Nested loops in Go - Time & Space Complexity
When we use nested loops, the program does some work inside another loop. This means the total work can grow quickly as the input gets bigger.
We want to understand how the time needed changes when the input size increases.
Analyze the time complexity of the following code snippet.
for i := 0; i < n; i++ {
for j := 0; j < n; j++ {
// some constant time operation
}
}
This code runs a simple operation inside two loops, one inside the other, both running n times.
Identify the loops, recursion, array traversals that repeat.
- Primary operation: The inner loop's constant time operation.
- How many times: The inner operation runs once for every pair of i and j, so n times for i and n times for j, total n x n times.
As n grows, the total operations grow much faster because of the two loops inside each other.
| Input Size (n) | Approx. Operations |
|---|---|
| 10 | 100 |
| 100 | 10,000 |
| 1000 | 1,000,000 |
Pattern observation: When n doubles, the operations increase by about four times, showing a square growth.
Time Complexity: O(n²)
This means the time needed grows roughly with the square of the input size, so bigger inputs take much more time.

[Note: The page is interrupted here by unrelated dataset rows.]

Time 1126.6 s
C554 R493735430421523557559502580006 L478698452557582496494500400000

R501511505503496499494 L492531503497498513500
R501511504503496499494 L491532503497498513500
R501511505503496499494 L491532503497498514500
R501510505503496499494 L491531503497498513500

[X] Wrong: "The nested loops just add up, so the time is O(n + n) which is O(n)."
[OK] Correct: The loops multiply their work because the inner loop runs completely for each step of the outer loop, so the total work is much larger than just adding.
Understanding nested loops helps you explain how your code behaves with bigger data. It shows you can think about efficiency, which is a key skill in programming.
"What if the inner loop ran only a fixed number of times, say 10, regardless of n? How would the time complexity change?"